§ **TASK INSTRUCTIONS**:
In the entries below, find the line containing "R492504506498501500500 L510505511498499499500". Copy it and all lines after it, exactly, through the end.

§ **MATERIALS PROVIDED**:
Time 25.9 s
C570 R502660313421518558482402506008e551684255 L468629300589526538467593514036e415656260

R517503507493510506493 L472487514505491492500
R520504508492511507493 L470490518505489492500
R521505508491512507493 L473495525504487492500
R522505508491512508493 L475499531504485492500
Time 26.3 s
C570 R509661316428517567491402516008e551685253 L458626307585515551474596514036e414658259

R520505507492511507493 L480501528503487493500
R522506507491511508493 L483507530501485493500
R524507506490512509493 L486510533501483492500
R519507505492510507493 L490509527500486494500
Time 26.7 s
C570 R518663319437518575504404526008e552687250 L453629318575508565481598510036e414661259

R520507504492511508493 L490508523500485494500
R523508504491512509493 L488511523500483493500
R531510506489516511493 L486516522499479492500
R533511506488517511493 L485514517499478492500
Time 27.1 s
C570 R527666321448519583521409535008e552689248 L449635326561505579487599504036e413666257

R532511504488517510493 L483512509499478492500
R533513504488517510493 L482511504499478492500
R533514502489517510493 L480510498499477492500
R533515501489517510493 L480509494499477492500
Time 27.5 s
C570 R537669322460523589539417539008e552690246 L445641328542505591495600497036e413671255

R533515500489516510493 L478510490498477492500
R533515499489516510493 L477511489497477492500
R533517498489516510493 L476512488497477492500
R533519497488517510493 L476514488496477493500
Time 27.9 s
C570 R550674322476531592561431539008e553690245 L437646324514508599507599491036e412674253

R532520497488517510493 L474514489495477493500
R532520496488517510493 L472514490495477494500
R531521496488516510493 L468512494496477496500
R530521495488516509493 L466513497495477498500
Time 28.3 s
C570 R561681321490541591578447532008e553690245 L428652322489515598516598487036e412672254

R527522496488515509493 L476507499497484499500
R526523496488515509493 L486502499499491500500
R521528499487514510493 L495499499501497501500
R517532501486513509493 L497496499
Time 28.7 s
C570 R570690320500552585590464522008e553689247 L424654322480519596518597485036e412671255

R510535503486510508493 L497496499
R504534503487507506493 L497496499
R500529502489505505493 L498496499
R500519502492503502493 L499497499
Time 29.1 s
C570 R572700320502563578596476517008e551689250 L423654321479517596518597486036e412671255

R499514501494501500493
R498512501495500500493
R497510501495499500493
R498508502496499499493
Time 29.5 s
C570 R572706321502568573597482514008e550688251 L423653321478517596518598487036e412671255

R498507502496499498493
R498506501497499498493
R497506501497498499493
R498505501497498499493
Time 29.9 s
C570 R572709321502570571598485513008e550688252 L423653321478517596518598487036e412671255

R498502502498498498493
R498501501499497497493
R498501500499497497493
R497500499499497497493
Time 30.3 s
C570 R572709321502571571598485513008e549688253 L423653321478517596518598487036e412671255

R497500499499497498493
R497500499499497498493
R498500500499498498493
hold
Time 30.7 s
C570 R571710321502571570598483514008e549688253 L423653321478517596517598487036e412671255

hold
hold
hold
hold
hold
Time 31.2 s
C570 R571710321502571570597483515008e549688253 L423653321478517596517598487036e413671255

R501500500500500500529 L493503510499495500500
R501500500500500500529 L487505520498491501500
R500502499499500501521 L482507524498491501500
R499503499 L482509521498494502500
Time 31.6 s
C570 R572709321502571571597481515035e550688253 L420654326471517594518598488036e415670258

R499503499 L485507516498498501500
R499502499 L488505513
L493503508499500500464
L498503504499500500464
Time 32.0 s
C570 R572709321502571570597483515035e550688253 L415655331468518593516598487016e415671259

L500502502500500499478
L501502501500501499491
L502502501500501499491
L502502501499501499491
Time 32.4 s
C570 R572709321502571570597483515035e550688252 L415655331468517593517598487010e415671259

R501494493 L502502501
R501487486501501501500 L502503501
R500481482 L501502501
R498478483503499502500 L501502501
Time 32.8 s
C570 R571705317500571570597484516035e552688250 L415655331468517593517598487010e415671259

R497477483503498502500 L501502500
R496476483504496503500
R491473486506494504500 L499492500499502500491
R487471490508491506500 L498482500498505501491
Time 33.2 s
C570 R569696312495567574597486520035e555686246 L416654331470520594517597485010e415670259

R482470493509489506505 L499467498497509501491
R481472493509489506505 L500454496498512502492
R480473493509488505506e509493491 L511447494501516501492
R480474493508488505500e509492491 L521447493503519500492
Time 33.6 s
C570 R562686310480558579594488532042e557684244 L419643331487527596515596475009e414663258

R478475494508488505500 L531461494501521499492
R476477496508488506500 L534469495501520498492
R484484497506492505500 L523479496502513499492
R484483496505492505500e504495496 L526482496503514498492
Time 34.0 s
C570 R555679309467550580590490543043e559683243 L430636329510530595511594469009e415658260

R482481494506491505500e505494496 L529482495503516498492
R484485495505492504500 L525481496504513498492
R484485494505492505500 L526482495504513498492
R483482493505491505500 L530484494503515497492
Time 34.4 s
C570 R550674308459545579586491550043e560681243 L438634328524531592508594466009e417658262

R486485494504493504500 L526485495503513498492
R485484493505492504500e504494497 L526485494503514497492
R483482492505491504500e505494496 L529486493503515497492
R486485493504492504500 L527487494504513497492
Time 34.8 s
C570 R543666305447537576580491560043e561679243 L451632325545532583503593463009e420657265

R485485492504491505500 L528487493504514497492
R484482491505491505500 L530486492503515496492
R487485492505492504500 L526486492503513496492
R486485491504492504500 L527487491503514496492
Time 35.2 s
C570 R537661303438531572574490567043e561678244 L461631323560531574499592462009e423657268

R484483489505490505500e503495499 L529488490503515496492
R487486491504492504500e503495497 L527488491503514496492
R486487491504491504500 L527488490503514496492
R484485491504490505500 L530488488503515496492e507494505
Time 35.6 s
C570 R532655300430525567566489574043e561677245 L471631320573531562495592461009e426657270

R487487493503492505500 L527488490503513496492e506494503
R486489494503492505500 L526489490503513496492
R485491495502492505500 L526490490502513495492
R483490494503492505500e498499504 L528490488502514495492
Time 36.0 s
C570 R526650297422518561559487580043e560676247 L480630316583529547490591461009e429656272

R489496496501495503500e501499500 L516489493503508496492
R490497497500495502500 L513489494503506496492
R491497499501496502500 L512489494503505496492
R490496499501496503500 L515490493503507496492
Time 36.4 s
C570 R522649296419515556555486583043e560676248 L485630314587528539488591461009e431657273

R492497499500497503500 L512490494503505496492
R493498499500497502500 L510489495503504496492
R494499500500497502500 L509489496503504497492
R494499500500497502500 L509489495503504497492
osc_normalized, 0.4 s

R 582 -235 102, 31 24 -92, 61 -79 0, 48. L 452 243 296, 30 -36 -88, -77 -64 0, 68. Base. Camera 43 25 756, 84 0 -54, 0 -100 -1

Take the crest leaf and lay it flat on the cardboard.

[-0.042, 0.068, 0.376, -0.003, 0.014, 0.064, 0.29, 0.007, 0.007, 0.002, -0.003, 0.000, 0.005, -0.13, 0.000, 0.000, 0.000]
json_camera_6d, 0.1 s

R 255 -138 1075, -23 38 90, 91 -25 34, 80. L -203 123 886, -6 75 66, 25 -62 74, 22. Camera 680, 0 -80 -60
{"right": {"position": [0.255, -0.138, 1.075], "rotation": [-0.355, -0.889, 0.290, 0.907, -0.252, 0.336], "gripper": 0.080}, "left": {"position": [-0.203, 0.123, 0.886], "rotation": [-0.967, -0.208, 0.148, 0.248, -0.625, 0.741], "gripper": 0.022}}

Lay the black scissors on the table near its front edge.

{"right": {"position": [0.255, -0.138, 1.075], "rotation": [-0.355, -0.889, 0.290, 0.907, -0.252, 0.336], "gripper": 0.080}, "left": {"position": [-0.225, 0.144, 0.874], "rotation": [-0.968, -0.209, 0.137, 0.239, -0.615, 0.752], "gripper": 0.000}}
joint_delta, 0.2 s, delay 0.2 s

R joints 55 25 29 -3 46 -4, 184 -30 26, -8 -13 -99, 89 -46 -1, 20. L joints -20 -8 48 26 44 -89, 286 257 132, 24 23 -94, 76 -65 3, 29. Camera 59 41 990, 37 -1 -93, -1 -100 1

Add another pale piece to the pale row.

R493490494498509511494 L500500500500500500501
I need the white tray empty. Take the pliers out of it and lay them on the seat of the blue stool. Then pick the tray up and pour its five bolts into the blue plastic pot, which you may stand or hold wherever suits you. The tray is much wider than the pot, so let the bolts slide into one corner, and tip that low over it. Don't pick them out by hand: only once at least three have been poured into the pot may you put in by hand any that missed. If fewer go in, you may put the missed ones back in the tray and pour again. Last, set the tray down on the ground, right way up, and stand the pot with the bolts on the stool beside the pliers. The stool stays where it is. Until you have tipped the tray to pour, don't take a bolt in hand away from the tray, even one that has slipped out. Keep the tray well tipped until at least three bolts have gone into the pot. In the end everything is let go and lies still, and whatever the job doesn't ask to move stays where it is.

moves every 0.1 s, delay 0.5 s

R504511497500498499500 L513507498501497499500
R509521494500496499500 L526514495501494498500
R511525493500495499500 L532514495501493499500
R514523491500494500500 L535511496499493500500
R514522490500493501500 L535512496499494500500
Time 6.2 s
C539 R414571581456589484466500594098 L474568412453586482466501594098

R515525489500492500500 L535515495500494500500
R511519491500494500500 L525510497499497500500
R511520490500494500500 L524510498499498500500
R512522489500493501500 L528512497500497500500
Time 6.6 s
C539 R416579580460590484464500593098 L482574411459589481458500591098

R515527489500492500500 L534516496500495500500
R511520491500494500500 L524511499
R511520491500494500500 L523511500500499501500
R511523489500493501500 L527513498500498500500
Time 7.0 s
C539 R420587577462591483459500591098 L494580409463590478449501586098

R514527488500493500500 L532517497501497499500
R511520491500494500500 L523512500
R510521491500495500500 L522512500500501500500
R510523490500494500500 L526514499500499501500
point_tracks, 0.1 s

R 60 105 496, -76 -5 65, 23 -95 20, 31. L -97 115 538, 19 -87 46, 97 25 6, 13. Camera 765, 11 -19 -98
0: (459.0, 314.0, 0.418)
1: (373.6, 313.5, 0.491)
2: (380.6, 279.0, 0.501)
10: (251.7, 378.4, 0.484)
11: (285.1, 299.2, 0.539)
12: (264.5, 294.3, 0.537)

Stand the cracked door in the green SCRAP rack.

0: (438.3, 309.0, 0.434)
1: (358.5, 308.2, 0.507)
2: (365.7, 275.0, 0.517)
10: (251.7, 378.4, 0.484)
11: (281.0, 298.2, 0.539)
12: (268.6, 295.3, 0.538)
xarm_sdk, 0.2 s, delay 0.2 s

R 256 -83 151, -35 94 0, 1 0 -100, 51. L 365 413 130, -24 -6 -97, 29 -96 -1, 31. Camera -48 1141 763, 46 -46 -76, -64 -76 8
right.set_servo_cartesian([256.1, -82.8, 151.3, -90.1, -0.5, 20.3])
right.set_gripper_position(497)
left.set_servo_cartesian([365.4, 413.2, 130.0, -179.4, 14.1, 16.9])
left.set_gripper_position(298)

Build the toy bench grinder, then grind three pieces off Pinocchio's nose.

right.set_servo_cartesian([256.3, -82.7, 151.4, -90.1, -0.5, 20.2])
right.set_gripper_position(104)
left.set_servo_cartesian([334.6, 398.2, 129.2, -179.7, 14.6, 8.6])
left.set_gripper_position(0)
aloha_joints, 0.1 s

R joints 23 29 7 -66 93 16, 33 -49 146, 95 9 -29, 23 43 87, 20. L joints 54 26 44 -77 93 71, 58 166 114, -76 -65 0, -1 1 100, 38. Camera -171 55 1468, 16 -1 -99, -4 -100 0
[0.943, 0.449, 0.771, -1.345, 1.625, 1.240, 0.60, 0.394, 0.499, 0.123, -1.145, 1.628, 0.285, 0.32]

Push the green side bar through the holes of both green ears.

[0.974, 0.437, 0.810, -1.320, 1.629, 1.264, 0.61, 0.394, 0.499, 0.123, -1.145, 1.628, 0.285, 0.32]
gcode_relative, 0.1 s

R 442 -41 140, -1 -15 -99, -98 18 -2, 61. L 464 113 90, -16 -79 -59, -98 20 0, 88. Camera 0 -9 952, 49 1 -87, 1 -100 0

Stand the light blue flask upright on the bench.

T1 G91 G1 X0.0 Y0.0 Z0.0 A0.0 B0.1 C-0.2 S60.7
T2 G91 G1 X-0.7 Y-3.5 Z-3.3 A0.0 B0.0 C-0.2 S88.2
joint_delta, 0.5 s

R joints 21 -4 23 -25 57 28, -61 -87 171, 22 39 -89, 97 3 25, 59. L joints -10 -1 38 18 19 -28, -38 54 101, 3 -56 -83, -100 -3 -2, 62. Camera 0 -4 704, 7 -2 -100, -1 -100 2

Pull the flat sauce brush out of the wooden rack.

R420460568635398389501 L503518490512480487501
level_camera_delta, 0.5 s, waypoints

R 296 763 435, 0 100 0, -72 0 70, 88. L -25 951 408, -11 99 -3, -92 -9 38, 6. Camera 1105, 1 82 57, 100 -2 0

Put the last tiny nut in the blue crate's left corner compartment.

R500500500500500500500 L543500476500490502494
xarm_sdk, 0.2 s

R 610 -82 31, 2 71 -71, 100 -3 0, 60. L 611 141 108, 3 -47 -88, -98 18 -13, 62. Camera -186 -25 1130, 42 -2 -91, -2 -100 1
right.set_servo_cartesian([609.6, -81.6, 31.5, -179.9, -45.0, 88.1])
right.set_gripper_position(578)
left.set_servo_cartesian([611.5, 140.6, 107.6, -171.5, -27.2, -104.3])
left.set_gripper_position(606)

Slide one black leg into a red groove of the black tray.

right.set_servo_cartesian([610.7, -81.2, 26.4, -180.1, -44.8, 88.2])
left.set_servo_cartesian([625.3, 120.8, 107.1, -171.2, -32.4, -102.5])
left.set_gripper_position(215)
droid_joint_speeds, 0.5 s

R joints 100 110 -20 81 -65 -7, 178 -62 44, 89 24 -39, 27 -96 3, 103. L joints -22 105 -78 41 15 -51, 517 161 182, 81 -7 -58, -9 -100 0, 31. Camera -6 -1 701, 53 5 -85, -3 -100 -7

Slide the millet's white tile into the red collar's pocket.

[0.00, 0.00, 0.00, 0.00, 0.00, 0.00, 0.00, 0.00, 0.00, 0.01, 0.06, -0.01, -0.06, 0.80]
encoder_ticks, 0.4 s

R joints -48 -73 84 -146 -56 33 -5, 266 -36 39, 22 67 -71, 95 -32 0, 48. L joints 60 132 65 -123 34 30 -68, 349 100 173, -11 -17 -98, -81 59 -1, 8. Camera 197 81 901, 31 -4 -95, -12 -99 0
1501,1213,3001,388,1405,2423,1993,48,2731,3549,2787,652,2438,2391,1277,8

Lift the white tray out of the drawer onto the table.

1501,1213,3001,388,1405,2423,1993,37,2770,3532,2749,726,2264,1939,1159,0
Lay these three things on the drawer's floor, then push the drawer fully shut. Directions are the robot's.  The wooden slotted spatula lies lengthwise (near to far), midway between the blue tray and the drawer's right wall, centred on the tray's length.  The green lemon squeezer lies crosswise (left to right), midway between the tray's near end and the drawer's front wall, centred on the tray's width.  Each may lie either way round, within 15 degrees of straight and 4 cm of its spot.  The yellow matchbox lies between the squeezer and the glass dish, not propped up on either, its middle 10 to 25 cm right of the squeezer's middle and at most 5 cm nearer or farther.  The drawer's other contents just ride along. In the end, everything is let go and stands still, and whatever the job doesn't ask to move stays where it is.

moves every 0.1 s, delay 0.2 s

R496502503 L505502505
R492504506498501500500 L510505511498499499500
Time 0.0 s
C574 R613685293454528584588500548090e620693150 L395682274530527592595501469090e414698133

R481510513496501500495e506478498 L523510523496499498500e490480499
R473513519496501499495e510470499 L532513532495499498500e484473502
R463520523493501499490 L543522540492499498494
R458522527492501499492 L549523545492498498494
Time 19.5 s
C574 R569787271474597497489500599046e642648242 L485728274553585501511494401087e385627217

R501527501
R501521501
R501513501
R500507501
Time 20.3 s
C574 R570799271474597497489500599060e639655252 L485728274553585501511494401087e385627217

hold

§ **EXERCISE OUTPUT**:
R492504506498501500500 L510505511498499499500
Time 0.0 s
C574 R613685293454528584588500548090e620693150 L395682274530527592595501469090e414698133

R481510513496501500495e506478498 L523510523496499498500e490480499
R473513519496501499495e510470499 L532513532495499498500e484473502
R463520523493501499490 L543522540492499498494
R458522527492501499492 L549523545492498498494
Time 19.5 s
C574 R569787271474597497489500599046e642648242 L485728274553585501511494401087e385627217

R501527501
R501521501
R501513501
R500507501
Time 20.3 s
C574 R570799271474597497489500599060e639655252 L485728274553585501511494401087e385627217

hold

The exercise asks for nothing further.